IVF Babble

Walking Away from IVF

Patience has never really been “my thing”. When I want something, I want it now. I obsess over it.  I live and breathe for it – I talk about it night and day, pace in the night plotting how I will get it.  That “thing” I have been obsessing about is bringing a child into this world and this, is the story of my life, as I’ve fought to become a Mom for the past four years.

After two years of marriage, I decided it was time for us to go from a family of two to a family of three.  Just like that, as if I could magically make it happen.  Like everything else in my life, I planned it down to a tee – we would begin January first, we would track everything on an app and boom, the pregnancy test would show positive a few short weeks later.  “We’ll be pregnant at the same time!”, I naively exclaimed to my best friend who was pregnant at the time.  When my period came shortly after, I cried on the couch questioning, “What did we do wrong?”.  When my husband told me this process could take years, I thought angrily, “Years?!  Not us”. 

 In September of 2018, I knew in my heart that something was not right.  While others may have felt defeated or worried about having to go see a specialist, I was oddly excited.  He was the “best of the best” and he would fix me.  This was our answer.  And from that day on and still to this day, I continue to follow his words with blind faith, trust and most importantly, hope that somehow, someway he was brought into our life to lead us on a path to our baby.

When I started IVF, I was relieved – relieved to finally find an answer to my sleepless nights.  It became my religion – everyday that I wasn’t going through it, was another day without our baby.  I had developed a sense of comfort in that if I was doing IVF, then I was doing everything I could to have our baby. In two years, I had undergone eight rounds of IVF, a major surgery, two egg retrievals, two implants, an ERA biopsy, many a cancelled cycles, a miscarriage followed by a D&C and three hysteroscopies.  I would find myself teetering between wondering when is enough enough followed by a lingering sense of guilt that I could not “quit” on our baby.  Each round came with higher doses, longer needles, more medications and each time I showed up, more eager than the last ready to fight another round.

I lived with blinders on during those two years – each cycle a blur.  Just trying to make it to the next step.  But the one thing I do remember with complete clarity is the shifting response from my closest loved ones.  Round after round the words of encouragement slowly turned to words of concern, words of worry – “I hate seeing you like this” and “We miss your smile”.  I had no idea that my unwavering faith and focus in this process was causing such heartbreak to my closest loved ones.

I say this not to discourage anyone from stepping away from the process.  God knows I had to come to this on my own terms and there are still times I wish I could be injecting myself daily just to have that sense of comfort back in my heart.  I say this because after many a rounds of therapy and tears, I can now reflect that this unhealthily took over my world and at times, to the detriment of my physical and mental health.
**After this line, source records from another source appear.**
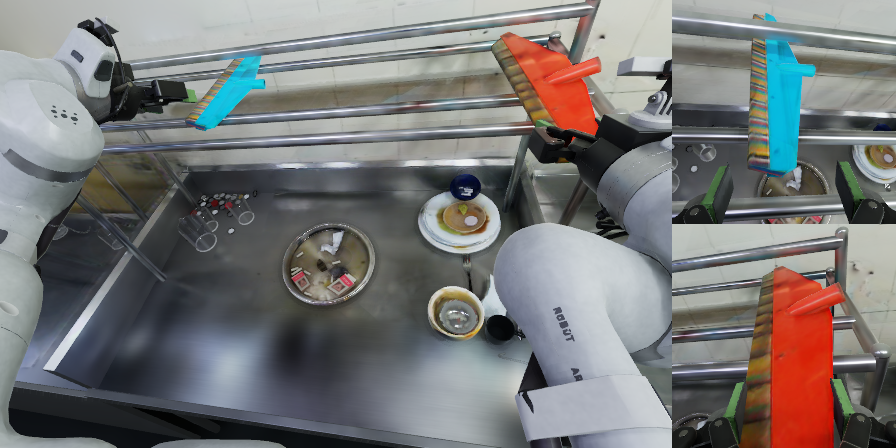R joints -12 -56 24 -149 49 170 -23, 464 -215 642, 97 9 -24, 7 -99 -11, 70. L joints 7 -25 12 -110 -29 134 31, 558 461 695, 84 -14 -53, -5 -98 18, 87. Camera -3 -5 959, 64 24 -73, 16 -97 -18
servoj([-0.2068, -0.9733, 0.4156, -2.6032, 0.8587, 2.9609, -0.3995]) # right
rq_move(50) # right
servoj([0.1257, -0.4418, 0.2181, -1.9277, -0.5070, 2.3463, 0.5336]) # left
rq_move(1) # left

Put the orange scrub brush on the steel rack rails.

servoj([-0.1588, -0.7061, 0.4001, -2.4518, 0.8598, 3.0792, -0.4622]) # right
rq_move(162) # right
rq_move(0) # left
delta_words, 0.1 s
Today, I am gradually finding peace in stepping away from IVF– understanding now that the words of concern from my loved ones were what I needed to hear and that maybe IVF is not the way I am meant to bring a baby into this world.  Walking away from IVF does not mean that I have walked away from my fight.  If anything, it has made that fight in me blaze even stronger, revealing a resilience within me that I never knew existed.  So, here I am – unsure of what the future holds, unsure of how or when we are going to bring a baby into our home.  But after the two years of everything we’ve been through, I walk away knowing that I’m a fighter who won’t leave this world without knowing what it is like to become a Mama.